We do not use this method. But a very very light misting can be used to simulate morning dew drops as this would be the main water source in the wild. However this is only recommended once or twice a week in order to prevent high humidity.
Being a desert dwelling species we provide little to no humidity.
In our experience this species tends to have a slow metabolism so we offer prey items every 14 days (for adults. Every 7 days for younger animals depending on item eaten). The prey items we use is frozen/thawed rat pinkies. They will gladly feed on small rodents and lizards when live prey is offered they do make use of caudal luring.
Baby care: Babies can be hard to start on rodents and due to their very small size (0.12 to 0.15 meters (0.4 to 0.5 feet) roughly) they often do not feed on whole pinks. Starting them by assist feeding pinky parts is one of the more commonly used methods. However success has also been had by offering grasshoppers, crickets and small scorpions.
In our experience working with this species when bothered they do strike out and have quite an aggressive disposition. They also don’t sit well on a hook and move around when handled. The only time we handle ours is when we move them for cleaning.
The enclosure in monitored on a daily basis and spot cleaned when needed. Furthermore the entire enclosure is emptied once a month. This process includes taking everything out and sterilizing with F10, spraying the inside with F10 and wiping it down and left to air out.

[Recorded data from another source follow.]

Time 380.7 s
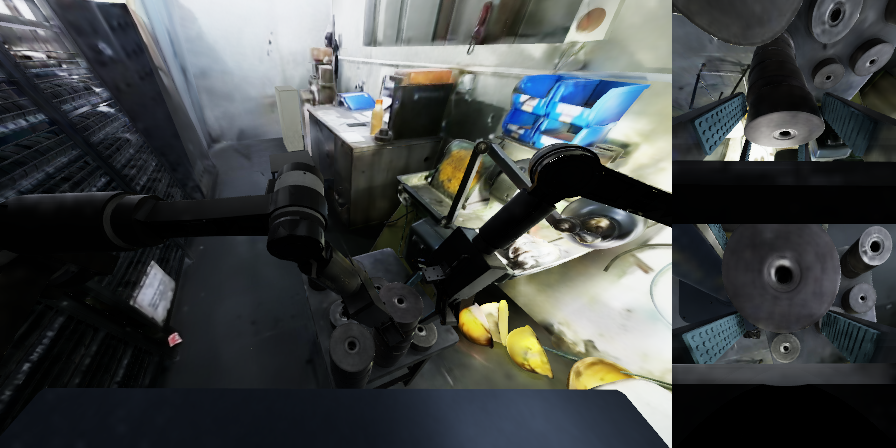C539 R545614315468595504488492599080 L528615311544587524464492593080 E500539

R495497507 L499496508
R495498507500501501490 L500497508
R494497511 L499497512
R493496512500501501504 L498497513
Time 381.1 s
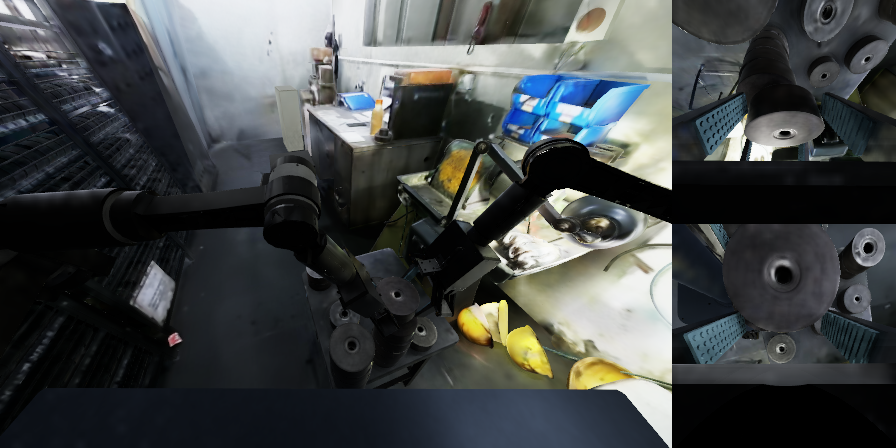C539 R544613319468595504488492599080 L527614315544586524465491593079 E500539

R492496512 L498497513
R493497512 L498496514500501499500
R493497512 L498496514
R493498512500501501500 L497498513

Before putting the new sand/substrate back in, it is placed in a tray and baked in the oven at 180 °C (355 °F) for 60 minutes to eradicate and remove and unwanted bacteria.

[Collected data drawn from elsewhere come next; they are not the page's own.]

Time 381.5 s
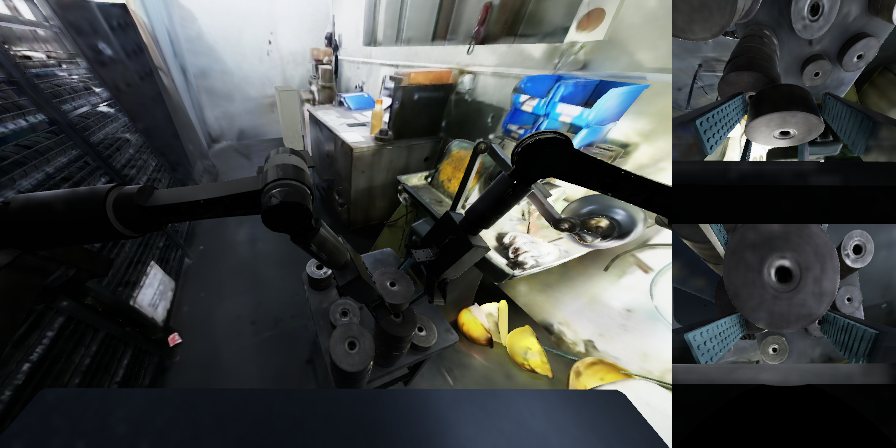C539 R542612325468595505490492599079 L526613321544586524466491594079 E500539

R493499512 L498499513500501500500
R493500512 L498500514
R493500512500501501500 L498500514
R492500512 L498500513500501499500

The smaller, younger Cerastes vipera tend to shed more frequently at an average of once every 30 days. The adults and larger specimens appear to shed only once every 90 days or so. With the care and husbandry we keep our individuals with, we have had no issues regarding bad or stuck shedding.
Potential Health Problems
Cerastes vipera are a rather hardy species of snake as long as all the basic care is kept up to standard. However they do have the potential of ailments or illness. Most common issue with these snakes would be starvation, most commonly associated with lower temperature and or not providing decent hiding/burrowing space. If kept too cold or stressed, these animals tend to refuse food!
They are also prone to skin ailments like “scale rot” due to damp substrate. Keep them dry! High humidity is also often the cause of “RI” (respiratory infections) so make sure the humidity is kept in check. Due to the slower metabolism they are also prone to obesity and feeding should be monitored to ensure overall good body condition.

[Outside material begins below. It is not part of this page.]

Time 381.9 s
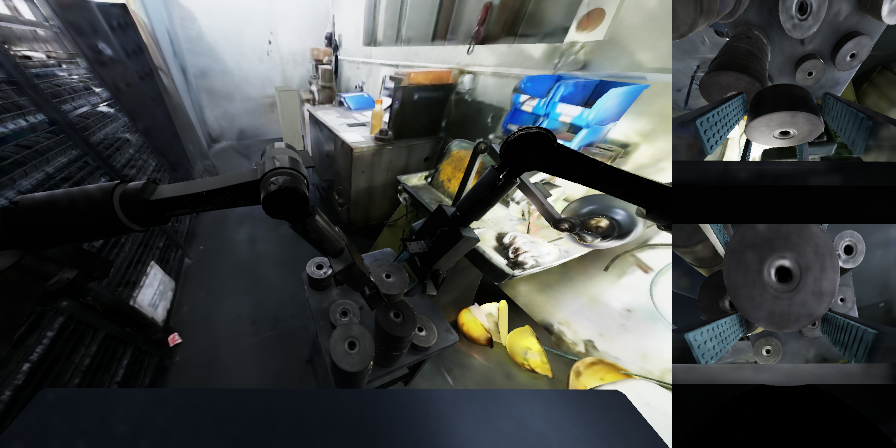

It’s highly recommended for every venomous species that you keep or interested to keep to have the bite protocol. Each species has a dedicated bite protocol that includes general information regarding the species, information about their venom and signs and symptoms of envenomation if bitten. It also includes a detailed information about first aid (what to do and what not to do), specific treatment recommendations for medical personnel to provide appropriate care including information about the antivenom or antivenoms required for treatment. Finally it includes a list of people who specialize in snakebites and their contact information so they can be consulted to assist with the care if needed and a list of all the references used for the create the protocol.
The information contained in this care sheet reflect the opinions and methods of the mentioned breeder, based on their expertise and long-established experience.